Former divinity student Phillip Tengg says he never set out to be a Grinch with his anti-Santa crusade.
Tengg's spirited campaign "for a contemplative Christmas" favoring Austrian traditions over the American Santa Claus caused a stir earlier this month, when he and other activists distributed thousands of stickers depicting Santa with a red slash across his face.
Now Tengg and his Pro-Christkind (Pro-Christ Child) Society, conceding they may have gone too far, have promised to lighten up on the jolly old elf next Christmas.
In an apologetic "Open Letter to America" released over the weekend, Pro-Christkind said it never meant to offend Americans and others who hold Santa dear and swamped the group with letters and e-mails of complaint.
"We very much regret that our stickers which showed a crossed-out Santa Claus have caused some misunderstanding and have hurt the feelings of Santa Claus' friends," the letter said.
"In our zeal, we neglected two things: that there are people in the world we live in who believe in Santa Claus and for whom Santa Claus represents an important part of Christmas, and that we have actually expressed something completely contrary to what we wanted to express."
Pro-Christkind members, who urge Austrians to hold to their centuries-old yuletide traditions and resist the incursion of the American Santa, insist they have nothing personal against Santa. They say they're simply trying to keep the traditional St. Nikolaus and the Christ Child as the reasons for the season in Austria.

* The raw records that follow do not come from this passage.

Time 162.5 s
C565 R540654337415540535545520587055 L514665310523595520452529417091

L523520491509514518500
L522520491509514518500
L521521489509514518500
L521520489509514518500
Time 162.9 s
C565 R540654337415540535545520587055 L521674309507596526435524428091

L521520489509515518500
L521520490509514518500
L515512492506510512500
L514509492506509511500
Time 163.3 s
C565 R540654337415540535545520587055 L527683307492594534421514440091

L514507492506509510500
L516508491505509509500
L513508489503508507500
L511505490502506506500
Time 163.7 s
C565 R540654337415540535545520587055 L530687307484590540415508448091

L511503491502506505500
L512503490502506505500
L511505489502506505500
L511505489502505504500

They see Santa and his reindeer as commercial distractions to what they contend should be a time of worship and reflection in this overwhelmingly Roman Catholic country where the carol "Silent Night" was composed in 1816.
But the anti-Santa stickers they've been plastering on the stalls of Austria's famed outdoor Christmas markets blurred that message, said Tengg, 27, who founded the society in 1998 in the alpine city of Innsbruck.

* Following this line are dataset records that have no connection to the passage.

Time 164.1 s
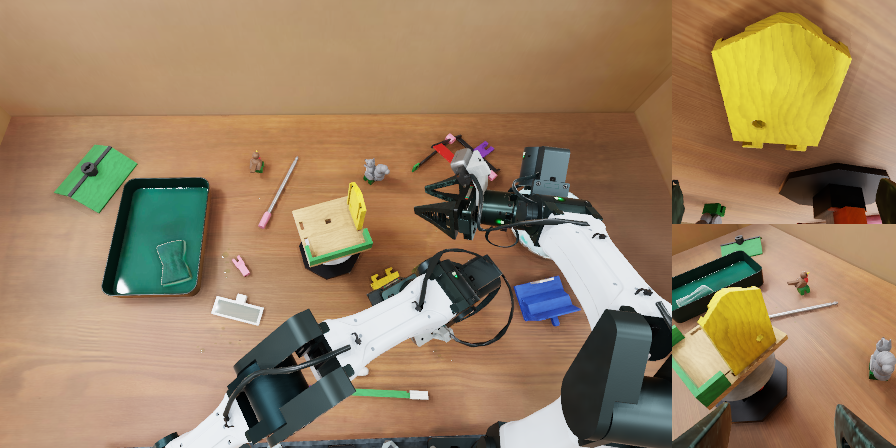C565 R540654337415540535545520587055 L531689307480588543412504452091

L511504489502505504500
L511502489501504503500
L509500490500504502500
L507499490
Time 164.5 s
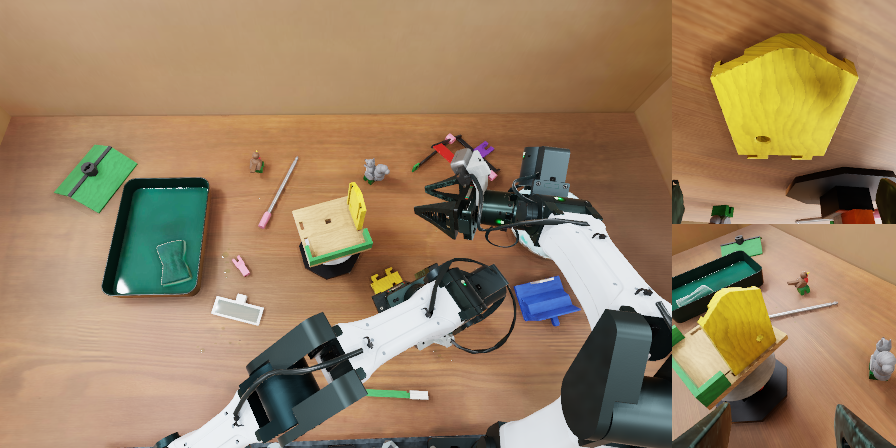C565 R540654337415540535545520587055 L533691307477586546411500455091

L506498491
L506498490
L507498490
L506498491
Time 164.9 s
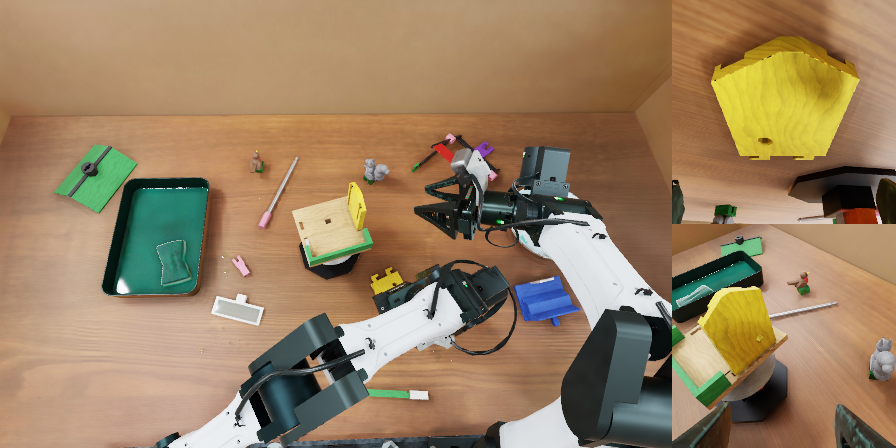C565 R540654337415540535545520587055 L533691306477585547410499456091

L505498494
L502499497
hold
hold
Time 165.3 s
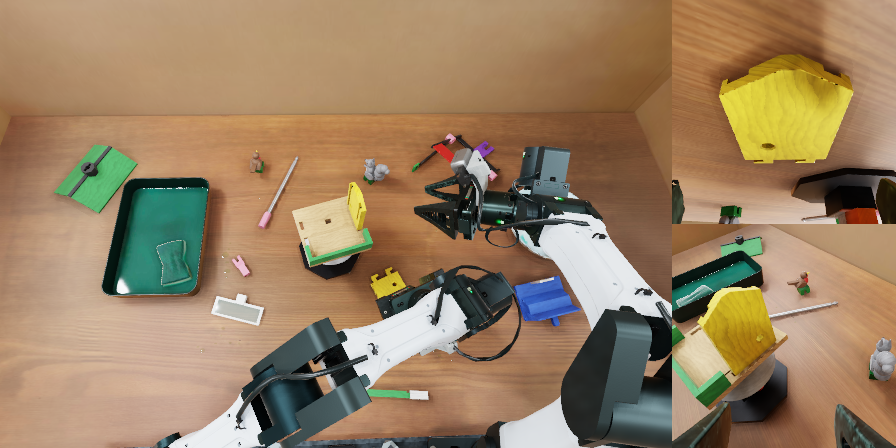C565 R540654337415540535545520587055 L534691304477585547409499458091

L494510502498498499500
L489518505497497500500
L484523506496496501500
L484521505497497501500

The ensuing media attention in Europe and the United States took Pro-Christkind by surprise.
Its efforts to distance itself from more extreme opponents of Santa backfired when it posted on its Web site provocative examples of electronic greeting cards under the heading "Schwachsinniges," German for "nonsense."

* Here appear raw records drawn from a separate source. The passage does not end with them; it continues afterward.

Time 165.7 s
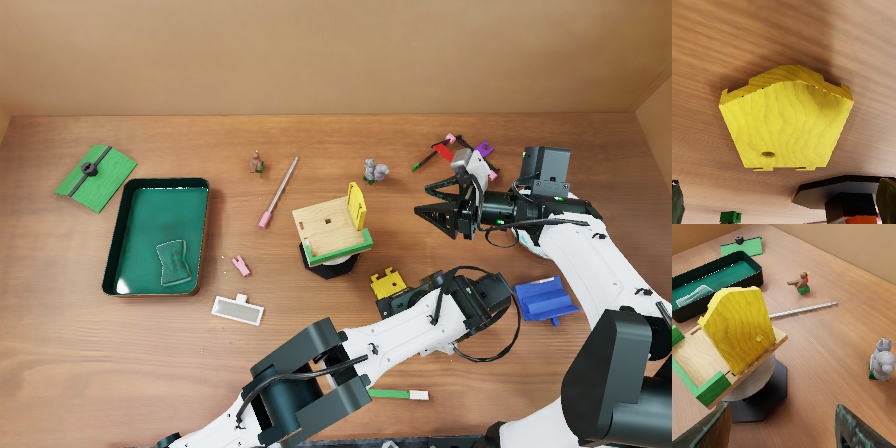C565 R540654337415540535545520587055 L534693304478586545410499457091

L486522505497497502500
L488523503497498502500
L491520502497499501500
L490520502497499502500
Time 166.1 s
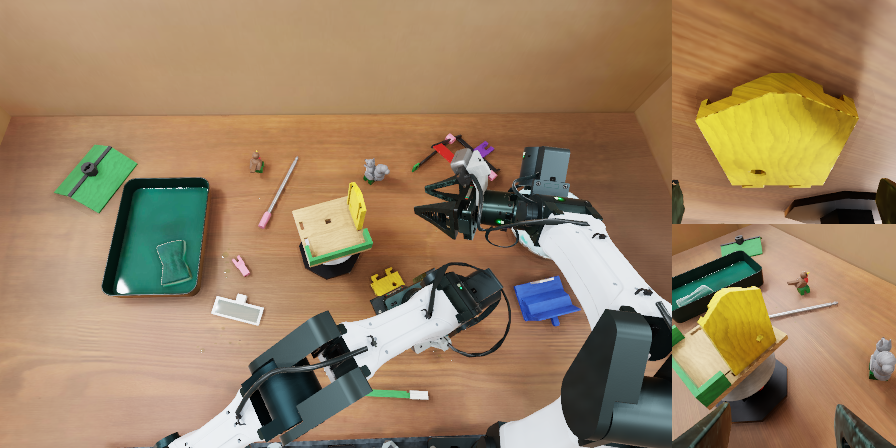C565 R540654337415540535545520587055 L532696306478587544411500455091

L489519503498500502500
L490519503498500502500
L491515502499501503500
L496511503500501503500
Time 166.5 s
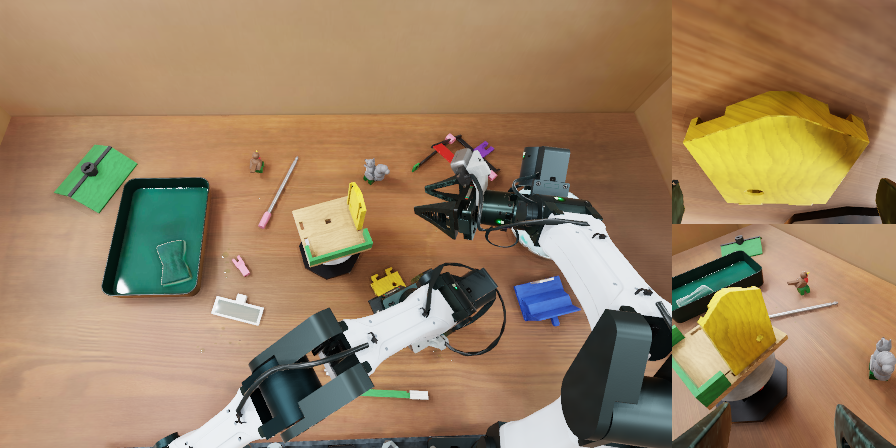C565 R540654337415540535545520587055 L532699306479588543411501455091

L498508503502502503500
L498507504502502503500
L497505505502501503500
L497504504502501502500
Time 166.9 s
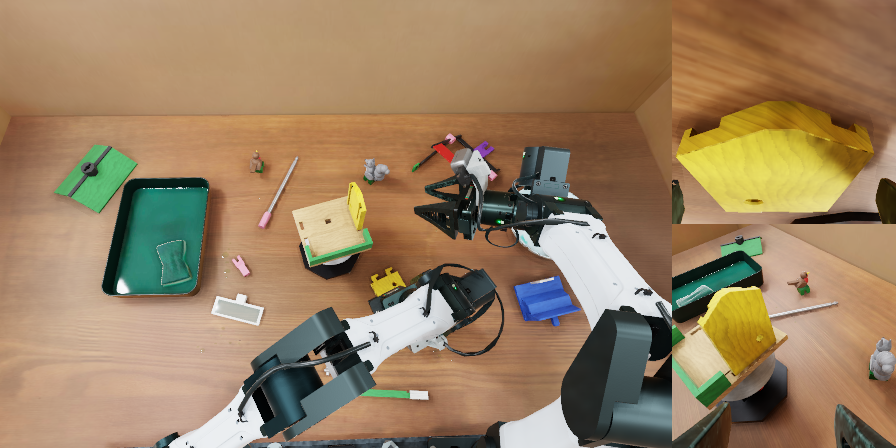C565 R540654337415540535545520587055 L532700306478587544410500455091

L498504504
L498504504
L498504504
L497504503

Those e-cards included depictions of a Santa skewered by an airplane, a Santa urinating on a rooftop and the corpse of a Santa riddled with bullets. They weren't the work of Pro-Christkind, which said it posted them "to demonstrate the opposite of what we are standing for," but that distinction was lost when television stations aired footage of the Web site.
"The whole thing went in a direction we never wanted," Tengg told the newspaper Die Presse. Pro-Christkind since has pulled the e-cards from its site.
The fuss has triggered a firestorm of protest in Pro-Christkind's chat group. Tucked among hundreds of mostly German expressions of support for the group's crusade to keep Christ in Christmas are terse messages in English such as "Santa Claus forever!" and "Get a life! Grow up!"
Although the group still contends that Santa Claus "has become a symbol for the unbridled commercialism of the pre-Christmas season," Tengg has promised to ditch the anti-Santa stickers and come up with "a symbol that unites all the friends of a contemplative Christmas."
"Don't worry about Santa Claus," Pro-Christkind's letter says. "Merry Christmas to everyone ... within every culture and its unique traditions."